Action in State Capitol Sets Us on a Course Toward Climate Progress

With climate action top of mind for many as the 2018 legislative session opened Jan. 8 in Olympia, Gov. Jay Inslee outlined his plan for reducing carbon pollution in Washington during his annual State of the State address today. Watch a replay below:

"We have been given an incredible bounty of natural beauty and sustenance, and we now must ask ourselves how we can protect that bounty for future generations," said Gov. Inslee.

Washington’s lawmakers can set a national standard for action to address climate change — not only its impacts on our iconic landscapes, but on the people who depend on a healthy environment to live, work and recreate throughout our state.

Gov. Inslee during a tour around a Snohomish County dairy farm with The Nature Conservancy. Photo © Hannah Letinich.

The governor isn’t the only one weighing in on climate policy as the Legislature convenes for its 60-day session. Last week, Commissioner of Public Lands Hilary Franz shared her priorities for addressing climate change, including tackling carbon pollution and investing in the resilience of Washington’s lands, waters and communities.

At The Nature Conservancy, our top priority for climate policy is to reduce carbon emissions for the benefit of people and our natural world. Our state needs serious, thoughtful policy to ensure this is positive progress toward a safer, healthier world for all of us.

“Climate change is the most urgent threat to people and nature in Washington and around the world. We must move forward with a smart carbon policy that works for all of Washington’s communities, turns the tide on carbon emissions, and invests in Washington’s lands, waters and people to prepare for climate change,” said Mo McBroom, our director of government relations.

A ballot initiative that puts a price on carbon is one way to limit carbon emissions, and we continue to research and form partnerships to pursue a ballot initiative. Washington's spirit of innovation and collaboration can make meaningful climate policy a reality.

"We have succeeded in aerospace, in software, in online commerce, in coffee, in biotechnology, and there is every reason to believe we will succeed in fighting climate change and growing our economy in the process," Gov. Inslee said in his speech.

Legislative action represents another way Washington could lead the nation in limiting carbon emissions. We are proud to see our state's elected and community leaders taking tangible steps for a much-needed response to the climate crisis.
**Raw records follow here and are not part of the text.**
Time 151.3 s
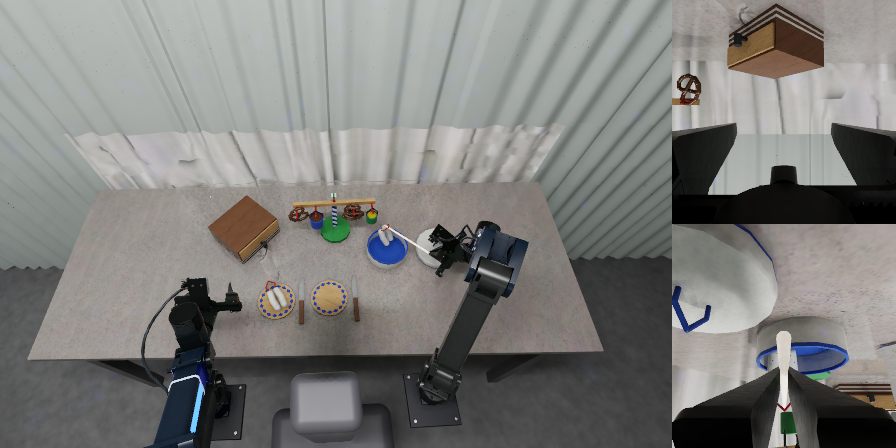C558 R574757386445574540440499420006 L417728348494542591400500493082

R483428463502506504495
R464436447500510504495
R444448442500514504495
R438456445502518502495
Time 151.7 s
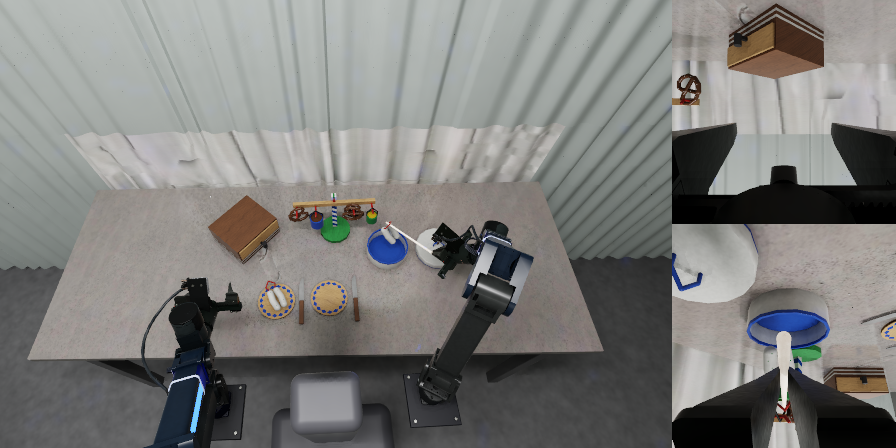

No matter how we move forward as a state, three elements are critical to policy action on climate change:

  • A broad partnership including tribes, businesses, communities and other environmental groups
  • Research that examines what the people of Washington value and will support
  • Creation of great policy that turns the tide on carbon emissions and invests in Washington’s lands, waters and people to prepare for climate change

We are laser-focused on these activities.

A meaningful response to the climate crisis also must invest in Washington’s lands and waters, and in doing so invest in our communities: trees that sequester carbon, wetlands that absorb flood waters, habitat restoration that secures wildlife and cornerstone food sources. When we take care of nature, we take care of ourselves.

Prescribed burning is a method to create resilience in our dry forests in the face of climate change. Photo © John Marshall

Washingtonians have made a clear call for our state to act on climate change. Today’s policy proposals reflect that this call to action is being heard, through the powerful voices of advocates from local communities to Olympia, and through the proposals put forth by elected leaders like Gov. Inslee and Commissioner Franz.

We look forward to working with Gov. Inslee, Commissioner Franz and lawmakers on both sides of the aisle during this legislative session to make meaningful climate action a reality in 2018.